Automated assessments

The tool: SiteSifter

For some years now, we have worked with a small consultancy based in Sweden - Greytower Technologies. Greytower specialise in accessibility issues, and Tina Holmboe at Greytower has developed a suite of tools which, collectively, she has called SiteSifter. SiteSifter works by first mirroring the required number of pages from the target site, and then analysing the page content locally. It can handle many different types of analysis, and can be configured to output a range of data in specified formats. For the purpose of the kind of bulk assessment we’re discussing here, we worked with Tina to define exactly what we wanted it to analyse, exactly what data we wanted it to output from that analysis, and the format we wanted to receive that data in.

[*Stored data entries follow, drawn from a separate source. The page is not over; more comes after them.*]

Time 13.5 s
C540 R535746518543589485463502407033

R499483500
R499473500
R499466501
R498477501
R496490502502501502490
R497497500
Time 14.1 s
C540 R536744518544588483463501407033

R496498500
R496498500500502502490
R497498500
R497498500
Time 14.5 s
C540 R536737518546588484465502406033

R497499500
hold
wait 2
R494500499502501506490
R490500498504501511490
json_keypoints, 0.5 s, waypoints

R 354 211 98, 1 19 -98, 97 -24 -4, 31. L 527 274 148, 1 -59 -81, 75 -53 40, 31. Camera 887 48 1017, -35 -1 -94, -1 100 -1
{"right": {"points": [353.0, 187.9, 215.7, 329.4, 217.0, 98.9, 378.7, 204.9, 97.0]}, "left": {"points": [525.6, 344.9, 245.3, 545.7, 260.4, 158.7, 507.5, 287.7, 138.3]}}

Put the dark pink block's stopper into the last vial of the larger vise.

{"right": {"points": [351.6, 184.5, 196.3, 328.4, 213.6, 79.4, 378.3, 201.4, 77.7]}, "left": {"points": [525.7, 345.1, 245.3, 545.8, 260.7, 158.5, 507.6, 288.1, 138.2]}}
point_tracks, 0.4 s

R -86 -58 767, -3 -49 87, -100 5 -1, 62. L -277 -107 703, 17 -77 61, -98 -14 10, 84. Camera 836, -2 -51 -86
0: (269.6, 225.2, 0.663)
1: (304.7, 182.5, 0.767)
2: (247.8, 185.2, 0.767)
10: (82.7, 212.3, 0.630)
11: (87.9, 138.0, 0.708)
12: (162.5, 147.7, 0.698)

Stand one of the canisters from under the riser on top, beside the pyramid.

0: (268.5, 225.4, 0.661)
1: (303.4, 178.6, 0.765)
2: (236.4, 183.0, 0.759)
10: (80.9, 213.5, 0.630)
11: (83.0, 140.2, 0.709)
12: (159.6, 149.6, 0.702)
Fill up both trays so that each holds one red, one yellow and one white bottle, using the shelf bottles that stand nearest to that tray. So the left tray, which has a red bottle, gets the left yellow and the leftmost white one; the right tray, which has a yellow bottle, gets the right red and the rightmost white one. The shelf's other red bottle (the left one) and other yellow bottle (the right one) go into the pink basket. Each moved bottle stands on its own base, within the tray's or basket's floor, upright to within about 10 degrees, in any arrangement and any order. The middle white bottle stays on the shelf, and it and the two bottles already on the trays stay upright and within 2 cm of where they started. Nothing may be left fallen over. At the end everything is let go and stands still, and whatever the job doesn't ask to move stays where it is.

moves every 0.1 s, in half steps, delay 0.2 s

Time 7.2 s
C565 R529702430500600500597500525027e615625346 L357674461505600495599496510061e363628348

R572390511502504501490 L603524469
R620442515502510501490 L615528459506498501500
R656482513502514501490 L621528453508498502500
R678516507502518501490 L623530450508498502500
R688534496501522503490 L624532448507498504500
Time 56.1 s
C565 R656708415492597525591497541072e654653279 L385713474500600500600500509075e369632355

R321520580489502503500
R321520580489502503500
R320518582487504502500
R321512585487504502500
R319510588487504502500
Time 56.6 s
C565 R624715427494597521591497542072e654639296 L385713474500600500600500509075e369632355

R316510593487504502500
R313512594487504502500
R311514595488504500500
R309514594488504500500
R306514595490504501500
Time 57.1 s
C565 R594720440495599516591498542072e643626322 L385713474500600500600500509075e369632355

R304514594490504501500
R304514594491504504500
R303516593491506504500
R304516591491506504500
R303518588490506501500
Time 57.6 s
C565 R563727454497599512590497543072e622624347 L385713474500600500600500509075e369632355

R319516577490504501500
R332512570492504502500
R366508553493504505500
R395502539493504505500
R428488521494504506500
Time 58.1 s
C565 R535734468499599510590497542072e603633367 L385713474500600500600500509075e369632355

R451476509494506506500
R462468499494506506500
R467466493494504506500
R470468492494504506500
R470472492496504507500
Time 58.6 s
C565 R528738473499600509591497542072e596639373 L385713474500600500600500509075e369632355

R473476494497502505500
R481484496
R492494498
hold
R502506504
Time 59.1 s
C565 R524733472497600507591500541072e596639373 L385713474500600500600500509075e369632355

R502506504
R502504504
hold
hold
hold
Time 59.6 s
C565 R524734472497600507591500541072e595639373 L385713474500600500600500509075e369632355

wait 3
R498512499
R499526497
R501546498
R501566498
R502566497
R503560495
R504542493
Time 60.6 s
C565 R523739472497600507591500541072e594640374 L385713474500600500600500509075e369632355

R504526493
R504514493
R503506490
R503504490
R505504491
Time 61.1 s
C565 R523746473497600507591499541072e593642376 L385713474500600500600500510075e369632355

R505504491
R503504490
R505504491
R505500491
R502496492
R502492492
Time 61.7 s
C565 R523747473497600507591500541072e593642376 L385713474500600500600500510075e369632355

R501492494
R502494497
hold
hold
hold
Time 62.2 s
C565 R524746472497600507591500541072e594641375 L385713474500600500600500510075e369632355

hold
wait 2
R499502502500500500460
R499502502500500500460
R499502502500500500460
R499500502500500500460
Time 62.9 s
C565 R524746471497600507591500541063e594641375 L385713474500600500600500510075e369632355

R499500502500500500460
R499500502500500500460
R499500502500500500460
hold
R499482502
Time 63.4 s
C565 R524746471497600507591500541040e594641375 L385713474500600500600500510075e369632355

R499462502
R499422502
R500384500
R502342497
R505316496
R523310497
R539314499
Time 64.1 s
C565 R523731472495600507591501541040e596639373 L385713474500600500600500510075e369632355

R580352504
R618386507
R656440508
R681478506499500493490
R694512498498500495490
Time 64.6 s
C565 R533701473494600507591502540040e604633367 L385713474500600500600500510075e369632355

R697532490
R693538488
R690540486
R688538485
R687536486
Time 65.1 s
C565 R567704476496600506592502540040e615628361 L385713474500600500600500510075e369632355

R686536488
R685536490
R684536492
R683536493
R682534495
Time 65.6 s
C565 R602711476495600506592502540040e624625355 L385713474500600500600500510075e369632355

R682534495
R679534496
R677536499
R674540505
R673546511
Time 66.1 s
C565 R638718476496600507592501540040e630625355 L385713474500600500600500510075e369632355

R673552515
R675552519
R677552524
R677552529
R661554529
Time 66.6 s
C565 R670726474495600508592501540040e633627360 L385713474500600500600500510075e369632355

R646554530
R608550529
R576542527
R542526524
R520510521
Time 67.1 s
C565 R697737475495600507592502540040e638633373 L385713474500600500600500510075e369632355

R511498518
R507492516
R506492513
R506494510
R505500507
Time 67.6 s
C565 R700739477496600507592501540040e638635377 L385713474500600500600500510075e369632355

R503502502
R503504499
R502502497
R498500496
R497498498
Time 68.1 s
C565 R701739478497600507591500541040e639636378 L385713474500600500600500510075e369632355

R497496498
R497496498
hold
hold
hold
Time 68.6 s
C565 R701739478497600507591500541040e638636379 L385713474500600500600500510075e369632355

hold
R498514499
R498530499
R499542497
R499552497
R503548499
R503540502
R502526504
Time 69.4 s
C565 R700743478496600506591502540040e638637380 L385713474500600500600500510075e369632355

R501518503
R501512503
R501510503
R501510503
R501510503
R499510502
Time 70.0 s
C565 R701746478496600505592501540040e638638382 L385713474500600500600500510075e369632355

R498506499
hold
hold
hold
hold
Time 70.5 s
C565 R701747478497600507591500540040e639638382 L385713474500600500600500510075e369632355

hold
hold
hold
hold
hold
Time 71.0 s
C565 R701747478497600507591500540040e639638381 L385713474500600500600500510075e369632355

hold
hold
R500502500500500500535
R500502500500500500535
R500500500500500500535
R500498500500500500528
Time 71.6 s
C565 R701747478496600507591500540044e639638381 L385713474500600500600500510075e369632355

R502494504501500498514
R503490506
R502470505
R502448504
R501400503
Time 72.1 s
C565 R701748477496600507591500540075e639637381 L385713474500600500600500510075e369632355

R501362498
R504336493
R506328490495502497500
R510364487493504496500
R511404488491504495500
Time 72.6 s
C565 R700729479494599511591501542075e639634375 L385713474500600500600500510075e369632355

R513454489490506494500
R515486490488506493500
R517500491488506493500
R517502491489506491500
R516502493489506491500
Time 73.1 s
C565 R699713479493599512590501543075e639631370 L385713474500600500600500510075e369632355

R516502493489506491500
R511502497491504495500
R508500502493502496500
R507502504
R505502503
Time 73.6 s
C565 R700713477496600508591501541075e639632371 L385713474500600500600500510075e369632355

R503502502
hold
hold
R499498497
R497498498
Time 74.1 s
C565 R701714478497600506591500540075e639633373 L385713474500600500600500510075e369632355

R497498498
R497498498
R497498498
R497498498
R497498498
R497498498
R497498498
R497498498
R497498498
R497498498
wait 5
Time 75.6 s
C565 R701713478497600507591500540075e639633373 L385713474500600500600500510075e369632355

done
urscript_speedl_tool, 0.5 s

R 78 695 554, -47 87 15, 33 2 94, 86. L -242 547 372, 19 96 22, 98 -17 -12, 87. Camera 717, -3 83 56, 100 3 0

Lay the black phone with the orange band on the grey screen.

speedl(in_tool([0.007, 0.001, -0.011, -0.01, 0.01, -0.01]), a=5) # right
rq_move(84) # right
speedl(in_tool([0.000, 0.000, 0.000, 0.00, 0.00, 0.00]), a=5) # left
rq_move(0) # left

The data set we currently use includes things like:

  • Number of IMG elements found.
  • Number of IMG elements found which lack an ALT attribute, with example URLs.
  • Number of BLOCKQUOTE elements found, with example URLs.
  • Number of HTML validation errors.
  • Number of deprecated HTML elements found, with example URLs.
  • etc.

How we use the automated data

Much of the data obtained from the automated analysis is used simply to direct and speed up the manual review, should the site reach that stage of the process. However, bearing in mind that WCAG1.0 is used as the basis for these assessments, there are some data elements which can be used to determine whether or not a site has failed to comply with a few specific checkpoints in WCAG1.0.


Level Single-A criteria:

  1. Images (IMG elements) with no ALT attribute.
  2. Image map hotspots (AREA elements) with no ALT attribute or an empty ALT attribute.
  3. Java applets (APPLET elements) with no ALT attribute.
  4. Frameset pages with no NOFRAMES element.
  5. Frames with no TITLE attribute.

Level Double-A criteria:

  1. Invalid HTML.
  2. No headings coded.
  3. No H1 headings coded.

Marginal allowances

A major drawback of automated analysis is that it isn’t currently possible to program an automated tool to assess the relative importance or impact of specific failures to comply with WCAG1.0 checkpoints.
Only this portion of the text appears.